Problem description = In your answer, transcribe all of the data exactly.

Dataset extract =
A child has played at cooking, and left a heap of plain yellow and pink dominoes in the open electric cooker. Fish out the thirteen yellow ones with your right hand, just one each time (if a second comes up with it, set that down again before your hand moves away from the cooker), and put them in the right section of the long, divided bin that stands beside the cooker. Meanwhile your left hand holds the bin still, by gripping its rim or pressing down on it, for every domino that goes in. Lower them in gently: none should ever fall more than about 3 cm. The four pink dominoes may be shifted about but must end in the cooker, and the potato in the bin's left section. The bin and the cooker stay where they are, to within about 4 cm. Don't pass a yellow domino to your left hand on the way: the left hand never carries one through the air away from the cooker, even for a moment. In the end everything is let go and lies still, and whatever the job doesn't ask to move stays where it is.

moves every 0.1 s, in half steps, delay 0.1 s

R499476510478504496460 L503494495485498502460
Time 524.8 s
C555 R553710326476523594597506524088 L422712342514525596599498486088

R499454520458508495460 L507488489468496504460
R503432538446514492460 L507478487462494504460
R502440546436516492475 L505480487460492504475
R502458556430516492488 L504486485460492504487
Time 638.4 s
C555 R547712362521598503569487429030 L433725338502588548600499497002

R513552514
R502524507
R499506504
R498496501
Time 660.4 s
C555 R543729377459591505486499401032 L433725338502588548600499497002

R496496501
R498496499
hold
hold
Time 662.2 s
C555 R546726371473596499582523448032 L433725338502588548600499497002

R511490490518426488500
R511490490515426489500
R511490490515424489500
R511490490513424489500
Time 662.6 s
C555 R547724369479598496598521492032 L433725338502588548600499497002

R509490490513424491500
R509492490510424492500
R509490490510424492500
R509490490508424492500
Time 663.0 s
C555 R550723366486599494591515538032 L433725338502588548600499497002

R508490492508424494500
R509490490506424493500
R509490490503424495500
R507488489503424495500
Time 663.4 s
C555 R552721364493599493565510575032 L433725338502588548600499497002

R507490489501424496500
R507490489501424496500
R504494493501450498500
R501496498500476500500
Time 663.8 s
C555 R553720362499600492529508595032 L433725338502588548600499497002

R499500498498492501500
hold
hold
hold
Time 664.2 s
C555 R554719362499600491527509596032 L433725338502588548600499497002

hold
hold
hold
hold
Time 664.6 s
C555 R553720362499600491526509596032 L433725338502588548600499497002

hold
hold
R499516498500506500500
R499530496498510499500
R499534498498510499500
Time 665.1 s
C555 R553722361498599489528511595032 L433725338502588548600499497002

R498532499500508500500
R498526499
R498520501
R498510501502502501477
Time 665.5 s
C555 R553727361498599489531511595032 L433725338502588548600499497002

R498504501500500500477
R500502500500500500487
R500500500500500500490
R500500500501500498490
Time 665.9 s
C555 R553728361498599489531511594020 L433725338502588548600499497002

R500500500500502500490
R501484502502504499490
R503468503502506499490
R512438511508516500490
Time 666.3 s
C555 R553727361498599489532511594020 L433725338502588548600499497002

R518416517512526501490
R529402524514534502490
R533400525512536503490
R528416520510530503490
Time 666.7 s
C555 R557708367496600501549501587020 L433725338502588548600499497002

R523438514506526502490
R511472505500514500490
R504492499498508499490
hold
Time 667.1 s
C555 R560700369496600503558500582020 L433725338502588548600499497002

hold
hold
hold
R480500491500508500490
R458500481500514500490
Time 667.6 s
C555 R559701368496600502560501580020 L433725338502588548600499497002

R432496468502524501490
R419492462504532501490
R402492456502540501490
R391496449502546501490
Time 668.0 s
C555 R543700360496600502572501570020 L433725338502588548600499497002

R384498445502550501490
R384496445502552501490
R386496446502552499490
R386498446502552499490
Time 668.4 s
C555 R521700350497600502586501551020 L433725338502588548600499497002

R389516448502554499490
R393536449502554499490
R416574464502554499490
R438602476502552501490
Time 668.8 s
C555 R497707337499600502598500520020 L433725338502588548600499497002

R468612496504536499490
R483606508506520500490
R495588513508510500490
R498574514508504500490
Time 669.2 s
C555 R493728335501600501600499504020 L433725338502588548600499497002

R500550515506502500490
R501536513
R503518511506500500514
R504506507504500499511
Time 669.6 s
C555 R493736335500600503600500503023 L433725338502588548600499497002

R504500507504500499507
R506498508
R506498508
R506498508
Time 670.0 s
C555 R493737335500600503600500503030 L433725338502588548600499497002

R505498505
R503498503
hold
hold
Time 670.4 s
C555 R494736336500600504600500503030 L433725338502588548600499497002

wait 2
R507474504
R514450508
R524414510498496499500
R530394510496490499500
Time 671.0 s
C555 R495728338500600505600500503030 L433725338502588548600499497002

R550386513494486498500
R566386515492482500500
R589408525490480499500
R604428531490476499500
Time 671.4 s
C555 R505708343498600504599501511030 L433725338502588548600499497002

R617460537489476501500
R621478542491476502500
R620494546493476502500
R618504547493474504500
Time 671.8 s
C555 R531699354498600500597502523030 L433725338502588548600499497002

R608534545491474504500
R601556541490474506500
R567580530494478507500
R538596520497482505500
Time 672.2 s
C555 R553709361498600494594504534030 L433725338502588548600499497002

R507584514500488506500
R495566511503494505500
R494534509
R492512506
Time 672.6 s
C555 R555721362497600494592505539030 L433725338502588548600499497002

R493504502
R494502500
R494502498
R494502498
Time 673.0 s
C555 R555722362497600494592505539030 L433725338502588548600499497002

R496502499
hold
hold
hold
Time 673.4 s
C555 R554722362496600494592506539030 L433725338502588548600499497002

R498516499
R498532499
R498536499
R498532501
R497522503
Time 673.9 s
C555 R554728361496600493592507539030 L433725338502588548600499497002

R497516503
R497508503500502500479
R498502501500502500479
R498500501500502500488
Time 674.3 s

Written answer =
A child has played at cooking, and left a heap of plain yellow and pink dominoes in the open electric cooker. Fish out the thirteen yellow ones with your right hand, just one each time (if a second comes up with it, set that down again before your hand moves away from the cooker), and put them in the right section of the long, divided bin that stands beside the cooker. Meanwhile your left hand holds the bin still, by gripping its rim or pressing down on it, for every domino that goes in. Lower them in gently: none should ever fall more than about 3 cm. The four pink dominoes may be shifted about but must end in the cooker, and the potato in the bin's left section. The bin and the cooker stay where they are, to within about 4 cm. Don't pass a yellow domino to your left hand on the way: the left hand never carries one through the air away from the cooker, even for a moment. In the end everything is let go and lies still, and whatever the job doesn't ask to move stays where it is.

moves every 0.1 s, in half steps, delay 0.1 s

R499476510478504496460 L503494495485498502460
Time 524.8 s
C555 R553710326476523594597506524088 L422712342514525596599498486088

R499454520458508495460 L507488489468496504460
R503432538446514492460 L507478487462494504460
R502440546436516492475 L505480487460492504475
R502458556430516492488 L504486485460492504487
Time 638.4 s
C555 R547712362521598503569487429030 L433725338502588548600499497002

R513552514
R502524507
R499506504
R498496501
Time 660.4 s
C555 R543729377459591505486499401032 L433725338502588548600499497002

R496496501
R498496499
hold
hold
Time 662.2 s
C555 R546726371473596499582523448032 L433725338502588548600499497002

R511490490518426488500
R511490490515426489500
R511490490515424489500
R511490490513424489500
Time 662.6 s
C555 R547724369479598496598521492032 L433725338502588548600499497002

R509490490513424491500
R509492490510424492500
R509490490510424492500
R509490490508424492500
Time 663.0 s
C555 R550723366486599494591515538032 L433725338502588548600499497002

R508490492508424494500
R509490490506424493500
R509490490503424495500
R507488489503424495500
Time 663.4 s
C555 R552721364493599493565510575032 L433725338502588548600499497002

R507490489501424496500
R507490489501424496500
R504494493501450498500
R501496498500476500500
Time 663.8 s
C555 R553720362499600492529508595032 L433725338502588548600499497002

R499500498498492501500
hold
hold
hold
Time 664.2 s
C555 R554719362499600491527509596032 L433725338502588548600499497002

hold
hold
hold
hold
Time 664.6 s
C555 R553720362499600491526509596032 L433725338502588548600499497002

hold
hold
R499516498500506500500
R499530496498510499500
R499534498498510499500
Time 665.1 s
C555 R553722361498599489528511595032 L433725338502588548600499497002

R498532499500508500500
R498526499
R498520501
R498510501502502501477
Time 665.5 s
C555 R553727361498599489531511595032 L433725338502588548600499497002

R498504501500500500477
R500502500500500500487
R500500500500500500490
R500500500501500498490
Time 665.9 s
C555 R553728361498599489531511594020 L433725338502588548600499497002

R500500500500502500490
R501484502502504499490
R503468503502506499490
R512438511508516500490
Time 666.3 s
C555 R553727361498599489532511594020 L433725338502588548600499497002

R518416517512526501490
R529402524514534502490
R533400525512536503490
R528416520510530503490
Time 666.7 s
C555 R557708367496600501549501587020 L433725338502588548600499497002

R523438514506526502490
R511472505500514500490
R504492499498508499490
hold
Time 667.1 s
C555 R560700369496600503558500582020 L433725338502588548600499497002

hold
hold
hold
R480500491500508500490
R458500481500514500490
Time 667.6 s
C555 R559701368496600502560501580020 L433725338502588548600499497002

R432496468502524501490
R419492462504532501490
R402492456502540501490
R391496449502546501490
Time 668.0 s
C555 R543700360496600502572501570020 L433725338502588548600499497002

R384498445502550501490
R384496445502552501490
R386496446502552499490
R386498446502552499490
Time 668.4 s
C555 R521700350497600502586501551020 L433725338502588548600499497002

R389516448502554499490
R393536449502554499490
R416574464502554499490
R438602476502552501490
Time 668.8 s
C555 R497707337499600502598500520020 L433725338502588548600499497002

R468612496504536499490
R483606508506520500490
R495588513508510500490
R498574514508504500490
Time 669.2 s
C555 R493728335501600501600499504020 L433725338502588548600499497002

R500550515506502500490
R501536513
R503518511506500500514
R504506507504500499511
Time 669.6 s
C555 R493736335500600503600500503023 L433725338502588548600499497002

R504500507504500499507
R506498508
R506498508
R506498508
Time 670.0 s
C555 R493737335500600503600500503030 L433725338502588548600499497002

R505498505
R503498503
hold
hold
Time 670.4 s
C555 R494736336500600504600500503030 L433725338502588548600499497002

wait 2
R507474504
R514450508
R524414510498496499500
R530394510496490499500
Time 671.0 s
C555 R495728338500600505600500503030 L433725338502588548600499497002

R550386513494486498500
R566386515492482500500
R589408525490480499500
R604428531490476499500
Time 671.4 s
C555 R505708343498600504599501511030 L433725338502588548600499497002

R617460537489476501500
R621478542491476502500
R620494546493476502500
R618504547493474504500
Time 671.8 s
C555 R531699354498600500597502523030 L433725338502588548600499497002

R608534545491474504500
R601556541490474506500
R567580530494478507500
R538596520497482505500
Time 672.2 s
C555 R553709361498600494594504534030 L433725338502588548600499497002

R507584514500488506500
R495566511503494505500
R494534509
R492512506
Time 672.6 s
C555 R555721362497600494592505539030 L433725338502588548600499497002

R493504502
R494502500
R494502498
R494502498
Time 673.0 s
C555 R555722362497600494592505539030 L433725338502588548600499497002

R496502499
hold
hold
hold
Time 673.4 s
C555 R554722362496600494592506539030 L433725338502588548600499497002

R498516499
R498532499
R498536499
R498532501
R497522503
Time 673.9 s
C555 R554728361496600493592507539030 L433725338502588548600499497002

R497516503
R497508503500502500479
R498502501500502500479
R498500501500502500488
Time 674.3 s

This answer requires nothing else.